Hi!
I have found such 2 discussions about an interesting behavior when the very first batch takes more time than the subsequent ones:
- python - GPU memory consumption and inference time is higher for first inference - Stack Overflow
- https://groups.google.com/g/torch7/c/tuQF7lSNU7Y
I did an experiment:
from transformers import AutoModel, AutoTokenizer
import time
model = AutoModel.from_pretrained("bert-base-uncased").cuda()

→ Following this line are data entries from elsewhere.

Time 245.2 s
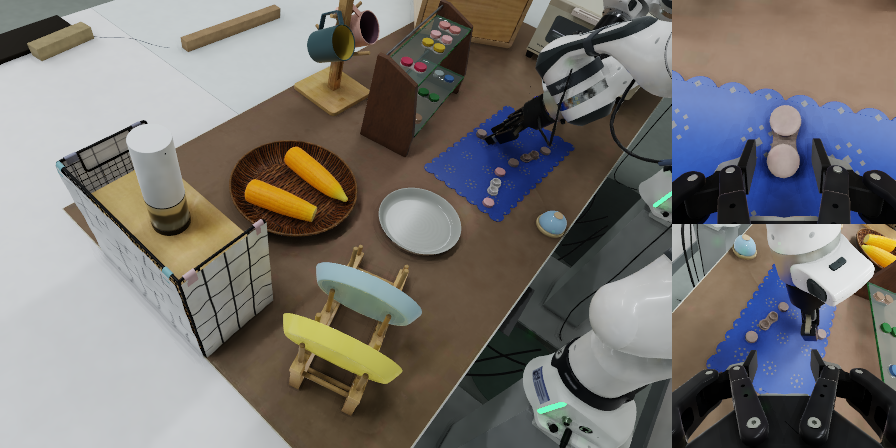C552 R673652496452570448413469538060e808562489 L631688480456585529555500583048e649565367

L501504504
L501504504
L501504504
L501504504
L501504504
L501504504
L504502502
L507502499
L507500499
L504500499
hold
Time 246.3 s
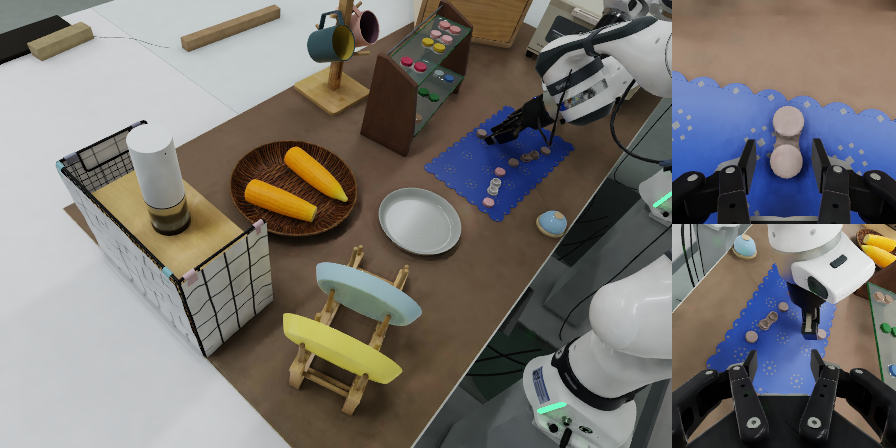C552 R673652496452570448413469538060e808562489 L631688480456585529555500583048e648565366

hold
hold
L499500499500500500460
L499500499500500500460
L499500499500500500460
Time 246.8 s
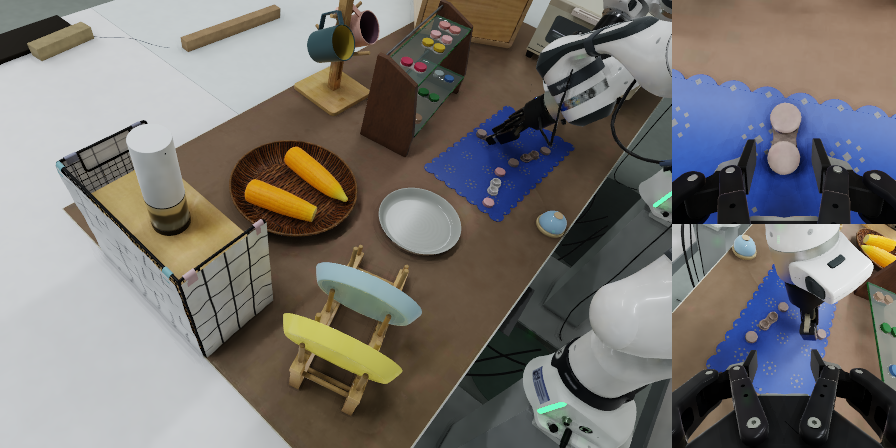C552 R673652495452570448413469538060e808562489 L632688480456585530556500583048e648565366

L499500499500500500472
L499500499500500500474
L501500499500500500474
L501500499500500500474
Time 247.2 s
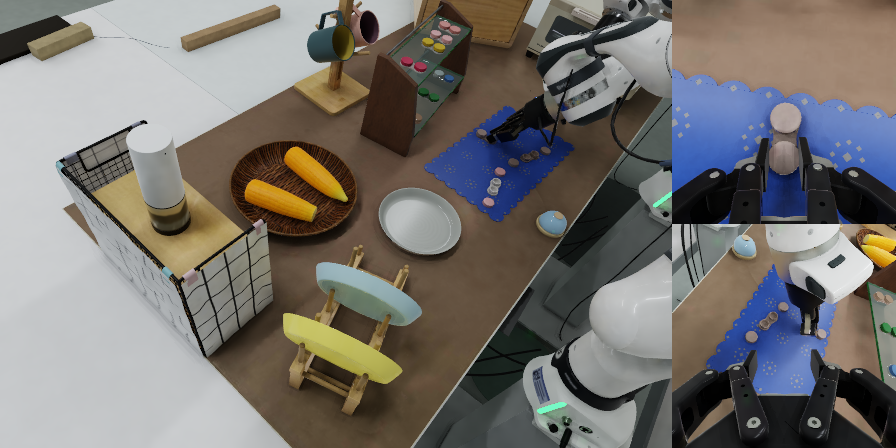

tokenizer = AutoTokenizer.from_pretrained("bert-base-uncased")
# create dummy input
input_ids = tokenizer("Hello, my dog is cute", return_tensors="pt")
for i in range(5):
for j in range(5):
start = time.time()
output = model(**input_ids.to("cuda"))
took = time.time() - start
print(j, ":", took)
time.sleep(40)
print("==============")
and I got the following output:
0 : 0.23949980735778809
1 : 0.005326509475708008
2 : 0.005161285400390625
3 : 0.005240917205810547
4 : 0.005146026611328125
==============
0 : 0.028321504592895508
1 : 0.005590200424194336
2 : 0.005166530609130859
3 : 0.0049932003021240234
4 : 0.004933595657348633
==============
0 : 0.023855924606323242
1 : 0.0057294368743896484
2 : 0.005516767501831055
3 : 0.006219148635864258
4 : 0.005515336990356445
==============
0 : 0.020789623260498047
1 : 0.005784273147583008
2 : 0.0058591365814208984
3 : 0.005324840545654297
4 : 0.005706787109375
==============
0 : 0.02687668800354004
1 : 0.008355855941772461
2 : 0.006246089935302734
3 : 0.006096601486206055
4 : 0.005678415298461914
==============
As you see, I was able to reproduce this behavior. What is very interesting - it’s that after sleeping some cache is reset.
And my question is: is it possible to remove this behavior using Optimum or other acceleration techniques?